Rust-related, I assume.

u/laughs_in_compile_times 17 points 2 hr. ago

All characters produced and consumed by to_chars and from_chars fall in the Basic Latin (ASCII) block.

Solid paper. My one concern: are the function template instantiations going to meaningfully add to compile times in large TUs that include <charconv>? Five character types across 22+ arithmetic types is a lot of potential instantiation surface.

u/constexpr_charconv_watcher 34 points 1 hr. ago

Templates are only instantiated on use. If your TU never calls to_chars<char8_t>(...), the compiler sees the template definition and moves on. The instantiation surface only materializes if you actually exercise the new overloads. The header overhead from adding template declarations is negligible.

u/laughs_in_compile_times 14 points 1 hr. ago

I am aware of how templates work, thank you.

u/lwg_issue_archaeologist 41 points 2 hr. ago

Worth reading section 3.4 if you track std::format. The paper explicitly supersedes LWG4522 — which Schultke also filed — about whether std::format(wformat_string<...>) transcodes through char or calls the wchar_t overload of to_chars directly. Currently the standard wording is arguably wrong (LWG4522 is the proposed fix). Once to_chars<wchar_t> exists, you call it directly and the transcoding question goes away.

The coordination risk: if LWG adopts 4522's wording before this paper clears SG16 → LEWG → LWG, you have two conflicting wording changes targeting the same paragraph. Schultke calls this out directly in the paper, but it depends on sequencing that the committee does not always get right. Something to watch.

u/sg16_actual_follower 18 points 1 hr. ago

SG16 generally moves faster on these coordination issues than the wider committee does. The realistic risk is if LWG4522 ships in C++26 and then this paper also targets C++26 — but given R1 only just appeared in the 2026-02 mailing, C++29 seems more likely. Plenty of time to sort the sequencing.
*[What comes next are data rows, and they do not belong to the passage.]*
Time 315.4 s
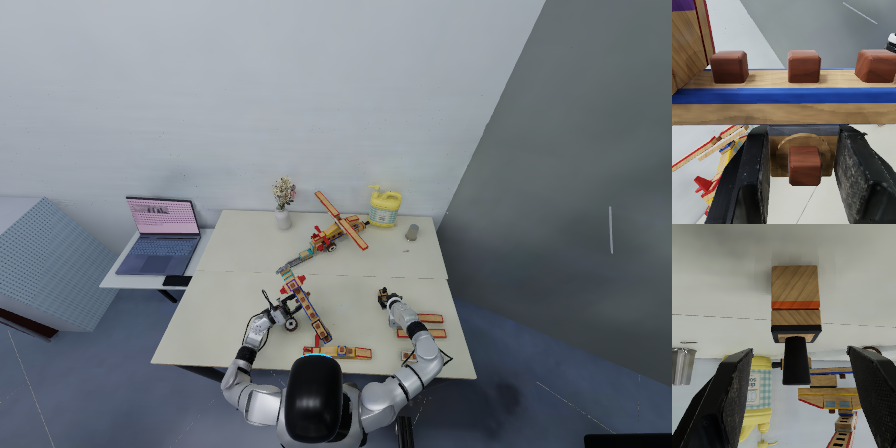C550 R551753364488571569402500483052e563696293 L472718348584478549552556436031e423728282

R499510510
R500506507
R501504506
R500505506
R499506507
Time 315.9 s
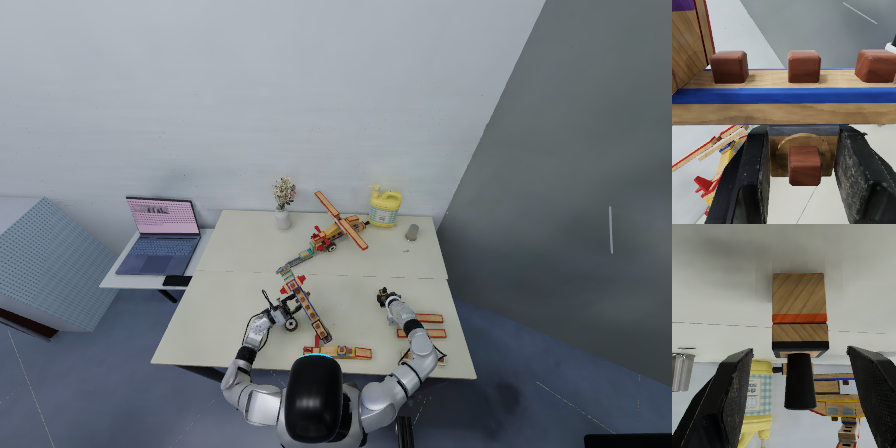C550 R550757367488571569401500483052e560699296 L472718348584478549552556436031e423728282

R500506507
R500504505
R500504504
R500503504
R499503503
u/mainframe_dev_yes_really 33 points 1 hr. ago

Looking at section 5.2 — as someone who has actually shipped C++ on z/OS with EBCDIC: yes, the _Encode<charT>(char32_t code_point) approach from the libc++ review is the right call. On EBCDIC systems, wchar_t does not encode the Basic Latin block at the same code points as Unicode. You cannot just write static_cast<wchar_t>('+') and expect it to be U+002B PLUS SIGN — it is EBCDIC 0x4E on the wire.

The paper's implementation sketch using compile-time dispatch on the character type to invoke an EBCDIC encoder is how you actually make this work portably. It is nice to see it addressed instead of footnoted.

u/charconv_gap_watcher 11 points 58 minutes ago

Appreciate the confirmation from someone who has actually operated in that environment. The paper notes the libc++ EBCDIC path was reviewed separately — good to know the approach holds up.

u/networking_still_not_in_std 104 points 1 hr. ago

Great paper. Now when do we get <networking> so I can actually send the numbers I just serialized somewhere?

u/api_surface_auditor 48 points 47 minutes ago

One thing I missed in my earlier comment: the floating-point overloads have a conditional constexpr dependency on P3652R1. Integer conversion is unconditionally constexpr for all five character types (that already holds for char). But float conversion is constexpr for char only after P3652R1 ships, and the new template overloads follow the same condition.

If P3652R1 stalls, you end up with a split API: integer to_chars is constexpr across all char types, float to_chars is not constexpr for any of them. That is probably fine — it mirrors the existing state — but it means the "upgrade path" for constexpr float formatting in non-char contexts depends on two papers landing in the right order. Worth tracking if you care about compile-time number formatting.

Edit: the paper does acknowledge this dependency explicitly in section 3.6. Not a hidden issue, just easy to miss on first read.